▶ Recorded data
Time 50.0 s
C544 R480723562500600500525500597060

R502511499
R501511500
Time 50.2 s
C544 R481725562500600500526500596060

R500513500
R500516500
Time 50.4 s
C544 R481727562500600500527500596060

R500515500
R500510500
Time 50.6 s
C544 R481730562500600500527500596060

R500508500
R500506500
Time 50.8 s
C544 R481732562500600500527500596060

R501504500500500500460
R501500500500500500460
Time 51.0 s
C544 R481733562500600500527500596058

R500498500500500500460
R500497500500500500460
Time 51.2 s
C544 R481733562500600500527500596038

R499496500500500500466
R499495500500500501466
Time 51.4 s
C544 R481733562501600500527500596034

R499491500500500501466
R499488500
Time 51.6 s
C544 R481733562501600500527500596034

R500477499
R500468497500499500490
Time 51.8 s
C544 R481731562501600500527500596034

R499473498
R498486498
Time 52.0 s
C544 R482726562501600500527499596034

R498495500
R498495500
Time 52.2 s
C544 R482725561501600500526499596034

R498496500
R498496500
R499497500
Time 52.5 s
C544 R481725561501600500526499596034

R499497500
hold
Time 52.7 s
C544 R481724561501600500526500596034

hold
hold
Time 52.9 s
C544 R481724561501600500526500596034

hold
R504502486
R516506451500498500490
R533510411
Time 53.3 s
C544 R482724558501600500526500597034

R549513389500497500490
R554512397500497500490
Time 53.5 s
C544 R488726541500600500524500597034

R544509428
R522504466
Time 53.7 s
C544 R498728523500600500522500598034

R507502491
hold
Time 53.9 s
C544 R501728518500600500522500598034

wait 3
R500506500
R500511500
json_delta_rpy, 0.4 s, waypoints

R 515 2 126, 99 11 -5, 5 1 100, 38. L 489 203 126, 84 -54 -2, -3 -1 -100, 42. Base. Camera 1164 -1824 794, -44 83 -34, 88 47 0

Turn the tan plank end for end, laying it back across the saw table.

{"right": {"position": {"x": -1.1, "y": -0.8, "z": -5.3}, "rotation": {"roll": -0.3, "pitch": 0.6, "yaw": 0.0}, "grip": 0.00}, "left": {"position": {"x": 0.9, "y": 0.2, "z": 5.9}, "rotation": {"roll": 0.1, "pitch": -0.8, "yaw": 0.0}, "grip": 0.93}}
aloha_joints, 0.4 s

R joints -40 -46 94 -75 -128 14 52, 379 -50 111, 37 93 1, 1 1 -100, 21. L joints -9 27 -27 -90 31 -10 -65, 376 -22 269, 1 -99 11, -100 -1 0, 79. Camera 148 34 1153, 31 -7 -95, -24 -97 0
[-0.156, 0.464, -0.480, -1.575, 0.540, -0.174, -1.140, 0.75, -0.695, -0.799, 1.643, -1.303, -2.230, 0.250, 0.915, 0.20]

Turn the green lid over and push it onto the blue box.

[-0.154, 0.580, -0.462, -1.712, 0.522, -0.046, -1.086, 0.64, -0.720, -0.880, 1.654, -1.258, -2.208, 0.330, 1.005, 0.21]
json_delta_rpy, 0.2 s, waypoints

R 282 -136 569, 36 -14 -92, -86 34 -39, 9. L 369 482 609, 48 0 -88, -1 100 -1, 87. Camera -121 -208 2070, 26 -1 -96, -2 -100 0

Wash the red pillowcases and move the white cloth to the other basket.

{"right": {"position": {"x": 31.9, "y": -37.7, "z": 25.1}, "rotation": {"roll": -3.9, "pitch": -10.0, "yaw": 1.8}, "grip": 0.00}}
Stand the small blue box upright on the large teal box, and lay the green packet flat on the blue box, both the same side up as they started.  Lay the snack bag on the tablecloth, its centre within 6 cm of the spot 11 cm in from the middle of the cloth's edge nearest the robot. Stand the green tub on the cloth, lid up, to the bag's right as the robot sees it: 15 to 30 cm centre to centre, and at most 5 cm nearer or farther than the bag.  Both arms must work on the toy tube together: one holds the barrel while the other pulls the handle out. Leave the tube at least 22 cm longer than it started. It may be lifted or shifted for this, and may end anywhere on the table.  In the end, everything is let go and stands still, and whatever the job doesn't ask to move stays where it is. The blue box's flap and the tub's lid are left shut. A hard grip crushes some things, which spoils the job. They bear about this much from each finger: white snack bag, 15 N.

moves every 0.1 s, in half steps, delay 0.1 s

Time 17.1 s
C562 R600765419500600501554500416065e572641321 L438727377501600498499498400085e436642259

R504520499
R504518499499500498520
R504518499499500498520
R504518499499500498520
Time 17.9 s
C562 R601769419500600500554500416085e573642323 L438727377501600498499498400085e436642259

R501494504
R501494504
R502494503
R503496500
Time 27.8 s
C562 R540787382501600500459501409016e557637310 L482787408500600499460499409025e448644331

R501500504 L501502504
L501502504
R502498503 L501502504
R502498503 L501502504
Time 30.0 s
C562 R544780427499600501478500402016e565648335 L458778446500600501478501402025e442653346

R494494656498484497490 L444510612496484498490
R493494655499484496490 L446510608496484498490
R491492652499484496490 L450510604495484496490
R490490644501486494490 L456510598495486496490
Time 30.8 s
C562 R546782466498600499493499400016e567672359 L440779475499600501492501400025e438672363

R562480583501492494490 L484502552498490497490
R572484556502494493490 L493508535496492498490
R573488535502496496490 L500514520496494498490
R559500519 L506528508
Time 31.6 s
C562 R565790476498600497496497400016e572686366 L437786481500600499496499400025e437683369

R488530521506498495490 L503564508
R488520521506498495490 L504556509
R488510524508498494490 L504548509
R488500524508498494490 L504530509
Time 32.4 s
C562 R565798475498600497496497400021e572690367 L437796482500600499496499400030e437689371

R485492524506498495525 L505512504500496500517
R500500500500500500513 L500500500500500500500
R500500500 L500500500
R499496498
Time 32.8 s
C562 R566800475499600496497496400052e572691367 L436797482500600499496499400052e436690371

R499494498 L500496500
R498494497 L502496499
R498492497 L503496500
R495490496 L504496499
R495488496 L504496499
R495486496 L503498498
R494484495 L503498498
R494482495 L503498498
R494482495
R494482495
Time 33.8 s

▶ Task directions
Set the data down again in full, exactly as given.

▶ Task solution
Time 50.0 s
C544 R480723562500600500525500597060

R502511499
R501511500
Time 50.2 s
C544 R481725562500600500526500596060

R500513500
R500516500
Time 50.4 s
C544 R481727562500600500527500596060

R500515500
R500510500
Time 50.6 s
C544 R481730562500600500527500596060

R500508500
R500506500
Time 50.8 s
C544 R481732562500600500527500596060

R501504500500500500460
R501500500500500500460
Time 51.0 s
C544 R481733562500600500527500596058

R500498500500500500460
R500497500500500500460
Time 51.2 s
C544 R481733562500600500527500596038

R499496500500500500466
R499495500500500501466
Time 51.4 s
C544 R481733562501600500527500596034

R499491500500500501466
R499488500
Time 51.6 s
C544 R481733562501600500527500596034

R500477499
R500468497500499500490
Time 51.8 s
C544 R481731562501600500527500596034

R499473498
R498486498
Time 52.0 s
C544 R482726562501600500527499596034

R498495500
R498495500
Time 52.2 s
C544 R482725561501600500526499596034

R498496500
R498496500
R499497500
Time 52.5 s
C544 R481725561501600500526499596034

R499497500
hold
Time 52.7 s
C544 R481724561501600500526500596034

hold
hold
Time 52.9 s
C544 R481724561501600500526500596034

hold
R504502486
R516506451500498500490
R533510411
Time 53.3 s
C544 R482724558501600500526500597034

R549513389500497500490
R554512397500497500490
Time 53.5 s
C544 R488726541500600500524500597034

R544509428
R522504466
Time 53.7 s
C544 R498728523500600500522500598034

R507502491
hold
Time 53.9 s
C544 R501728518500600500522500598034

wait 3
R500506500
R500511500
json_delta_rpy, 0.4 s, waypoints

R 515 2 126, 99 11 -5, 5 1 100, 38. L 489 203 126, 84 -54 -2, -3 -1 -100, 42. Base. Camera 1164 -1824 794, -44 83 -34, 88 47 0

Turn the tan plank end for end, laying it back across the saw table.

{"right": {"position": {"x": -1.1, "y": -0.8, "z": -5.3}, "rotation": {"roll": -0.3, "pitch": 0.6, "yaw": 0.0}, "grip": 0.00}, "left": {"position": {"x": 0.9, "y": 0.2, "z": 5.9}, "rotation": {"roll": 0.1, "pitch": -0.8, "yaw": 0.0}, "grip": 0.93}}
aloha_joints, 0.4 s

R joints -40 -46 94 -75 -128 14 52, 379 -50 111, 37 93 1, 1 1 -100, 21. L joints -9 27 -27 -90 31 -10 -65, 376 -22 269, 1 -99 11, -100 -1 0, 79. Camera 148 34 1153, 31 -7 -95, -24 -97 0
[-0.156, 0.464, -0.480, -1.575, 0.540, -0.174, -1.140, 0.75, -0.695, -0.799, 1.643, -1.303, -2.230, 0.250, 0.915, 0.20]

Turn the green lid over and push it onto the blue box.

[-0.154, 0.580, -0.462, -1.712, 0.522, -0.046, -1.086, 0.64, -0.720, -0.880, 1.654, -1.258, -2.208, 0.330, 1.005, 0.21]
json_delta_rpy, 0.2 s, waypoints

R 282 -136 569, 36 -14 -92, -86 34 -39, 9. L 369 482 609, 48 0 -88, -1 100 -1, 87. Camera -121 -208 2070, 26 -1 -96, -2 -100 0

Wash the red pillowcases and move the white cloth to the other basket.

{"right": {"position": {"x": 31.9, "y": -37.7, "z": 25.1}, "rotation": {"roll": -3.9, "pitch": -10.0, "yaw": 1.8}, "grip": 0.00}}
Stand the small blue box upright on the large teal box, and lay the green packet flat on the blue box, both the same side up as they started.  Lay the snack bag on the tablecloth, its centre within 6 cm of the spot 11 cm in from the middle of the cloth's edge nearest the robot. Stand the green tub on the cloth, lid up, to the bag's right as the robot sees it: 15 to 30 cm centre to centre, and at most 5 cm nearer or farther than the bag.  Both arms must work on the toy tube together: one holds the barrel while the other pulls the handle out. Leave the tube at least 22 cm longer than it started. It may be lifted or shifted for this, and may end anywhere on the table.  In the end, everything is let go and stands still, and whatever the job doesn't ask to move stays where it is. The blue box's flap and the tub's lid are left shut. A hard grip crushes some things, which spoils the job. They bear about this much from each finger: white snack bag, 15 N.

moves every 0.1 s, in half steps, delay 0.1 s

Time 17.1 s
C562 R600765419500600501554500416065e572641321 L438727377501600498499498400085e436642259

R504520499
R504518499499500498520
R504518499499500498520
R504518499499500498520
Time 17.9 s
C562 R601769419500600500554500416085e573642323 L438727377501600498499498400085e436642259

R501494504
R501494504
R502494503
R503496500
Time 27.8 s
C562 R540787382501600500459501409016e557637310 L482787408500600499460499409025e448644331

R501500504 L501502504
L501502504
R502498503 L501502504
R502498503 L501502504
Time 30.0 s
C562 R544780427499600501478500402016e565648335 L458778446500600501478501402025e442653346

R494494656498484497490 L444510612496484498490
R493494655499484496490 L446510608496484498490
R491492652499484496490 L450510604495484496490
R490490644501486494490 L456510598495486496490
Time 30.8 s
C562 R546782466498600499493499400016e567672359 L440779475499600501492501400025e438672363

R562480583501492494490 L484502552498490497490
R572484556502494493490 L493508535496492498490
R573488535502496496490 L500514520496494498490
R559500519 L506528508
Time 31.6 s
C562 R565790476498600497496497400016e572686366 L437786481500600499496499400025e437683369

R488530521506498495490 L503564508
R488520521506498495490 L504556509
R488510524508498494490 L504548509
R488500524508498494490 L504530509
Time 32.4 s
C562 R565798475498600497496497400021e572690367 L437796482500600499496499400030e437689371

R485492524506498495525 L505512504500496500517
R500500500500500500513 L500500500500500500500
R500500500 L500500500
R499496498
Time 32.8 s
C562 R566800475499600496497496400052e572691367 L436797482500600499496499400052e436690371

R499494498 L500496500
R498494497 L502496499
R498492497 L503496500
R495490496 L504496499
R495488496 L504496499
R495486496 L503498498
R494484495 L503498498
R494482495 L503498498
R494482495
R494482495
Time 33.8 s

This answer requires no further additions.